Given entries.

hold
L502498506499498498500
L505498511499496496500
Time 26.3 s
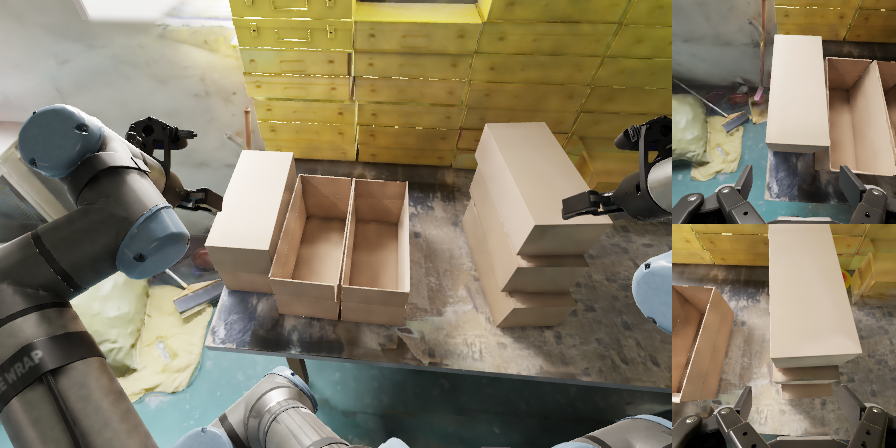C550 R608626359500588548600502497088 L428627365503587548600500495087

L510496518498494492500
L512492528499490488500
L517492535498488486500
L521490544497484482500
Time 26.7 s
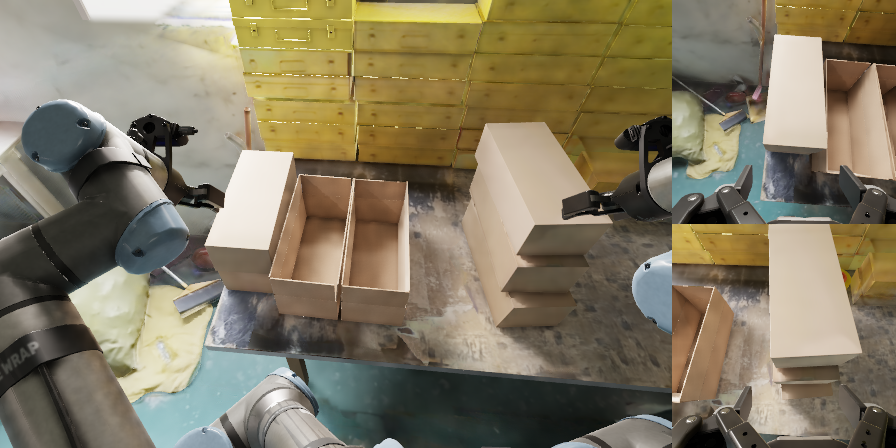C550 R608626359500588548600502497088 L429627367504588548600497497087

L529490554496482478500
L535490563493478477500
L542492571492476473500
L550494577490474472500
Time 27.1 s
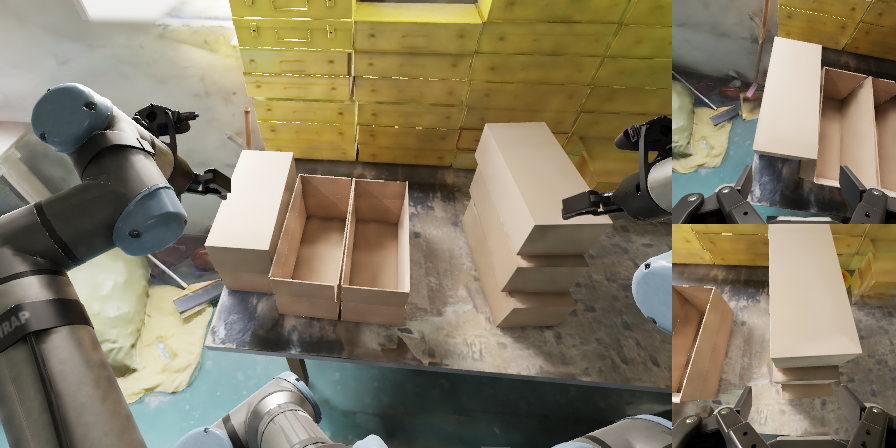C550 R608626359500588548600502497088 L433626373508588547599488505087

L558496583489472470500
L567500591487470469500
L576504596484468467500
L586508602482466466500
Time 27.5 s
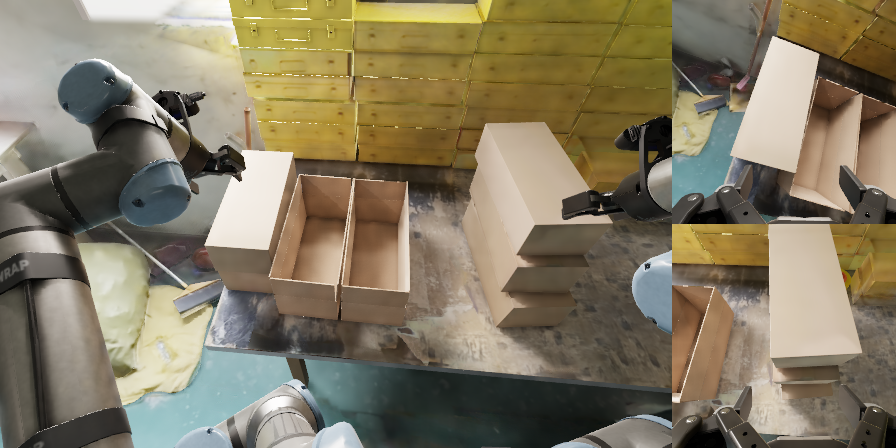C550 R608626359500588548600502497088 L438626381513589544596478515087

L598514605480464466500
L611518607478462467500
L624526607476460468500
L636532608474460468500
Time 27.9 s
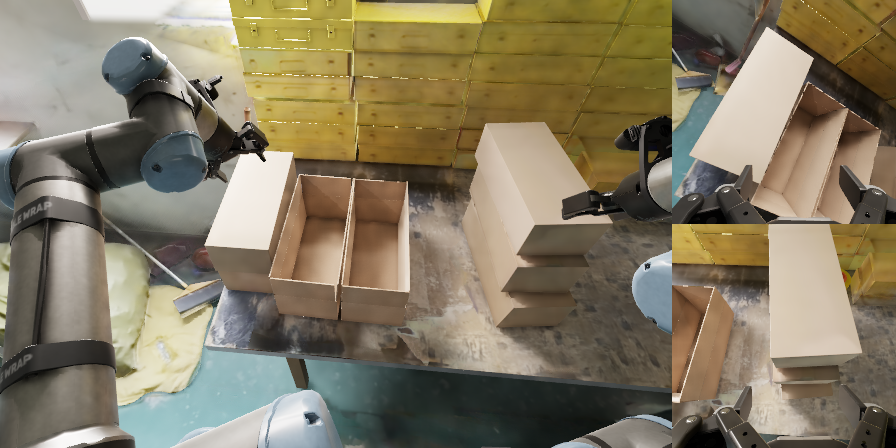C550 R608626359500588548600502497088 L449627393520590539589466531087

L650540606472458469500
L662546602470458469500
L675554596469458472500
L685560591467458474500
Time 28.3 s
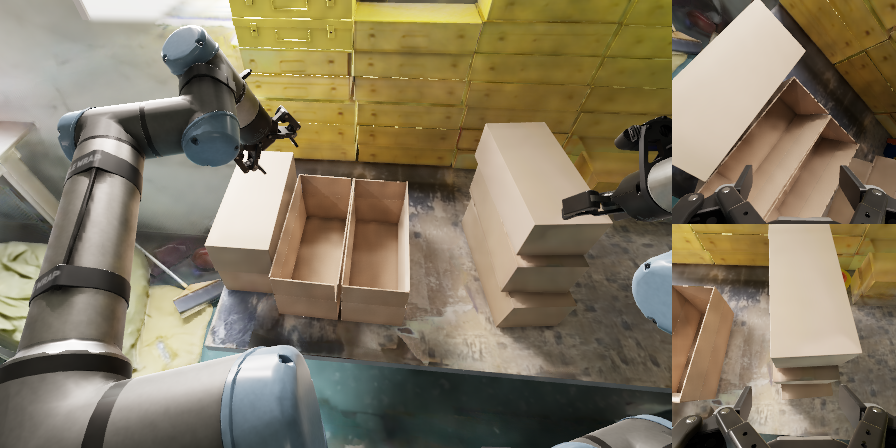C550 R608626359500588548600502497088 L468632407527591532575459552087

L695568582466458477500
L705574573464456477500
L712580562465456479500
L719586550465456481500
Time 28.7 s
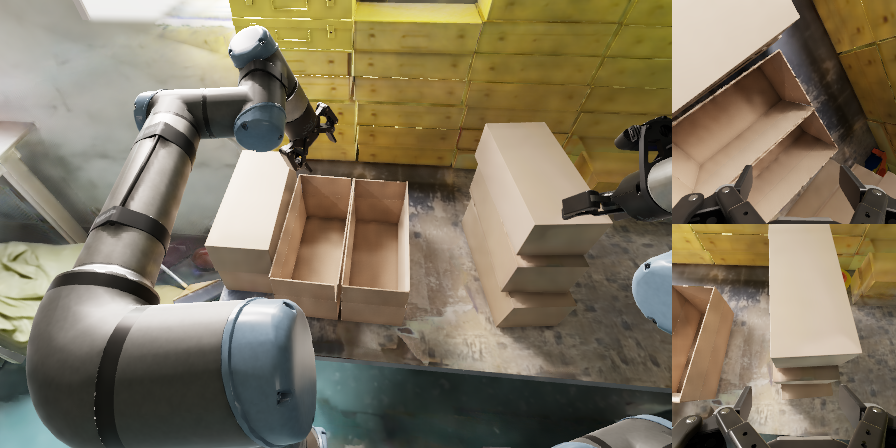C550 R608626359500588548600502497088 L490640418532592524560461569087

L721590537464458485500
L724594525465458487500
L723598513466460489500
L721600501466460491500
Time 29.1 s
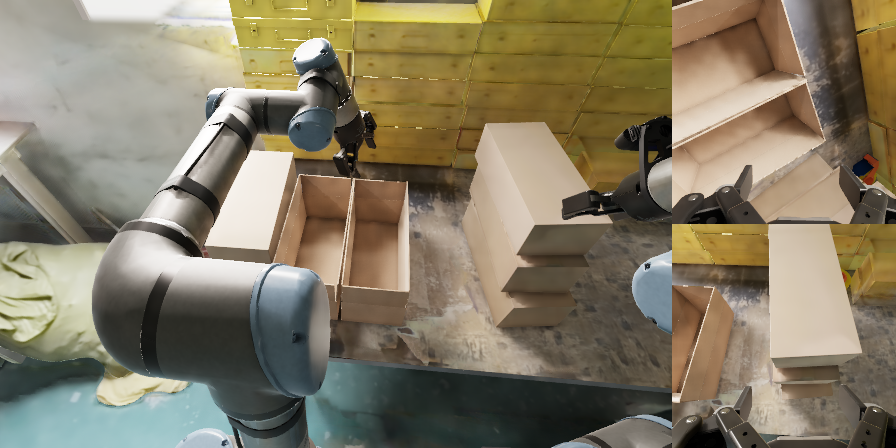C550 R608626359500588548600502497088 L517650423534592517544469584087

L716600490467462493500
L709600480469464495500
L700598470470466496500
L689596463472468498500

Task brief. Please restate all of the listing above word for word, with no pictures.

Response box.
hold
L502498506499498498500
L505498511499496496500
Time 26.3 s
C550 R608626359500588548600502497088 L428627365503587548600500495087

L510496518498494492500
L512492528499490488500
L517492535498488486500
L521490544497484482500
Time 26.7 s
C550 R608626359500588548600502497088 L429627367504588548600497497087

L529490554496482478500
L535490563493478477500
L542492571492476473500
L550494577490474472500
Time 27.1 s
C550 R608626359500588548600502497088 L433626373508588547599488505087

L558496583489472470500
L567500591487470469500
L576504596484468467500
L586508602482466466500
Time 27.5 s
C550 R608626359500588548600502497088 L438626381513589544596478515087

L598514605480464466500
L611518607478462467500
L624526607476460468500
L636532608474460468500
Time 27.9 s
C550 R608626359500588548600502497088 L449627393520590539589466531087

L650540606472458469500
L662546602470458469500
L675554596469458472500
L685560591467458474500
Time 28.3 s
C550 R608626359500588548600502497088 L468632407527591532575459552087

L695568582466458477500
L705574573464456477500
L712580562465456479500
L719586550465456481500
Time 28.7 s
C550 R608626359500588548600502497088 L490640418532592524560461569087

L721590537464458485500
L724594525465458487500
L723598513466460489500
L721600501466460491500
Time 29.1 s
C550 R608626359500588548600502497088 L517650423534592517544469584087

L716600490467462493500
L709600480469464495500
L700598470470466496500
L689596463472468498500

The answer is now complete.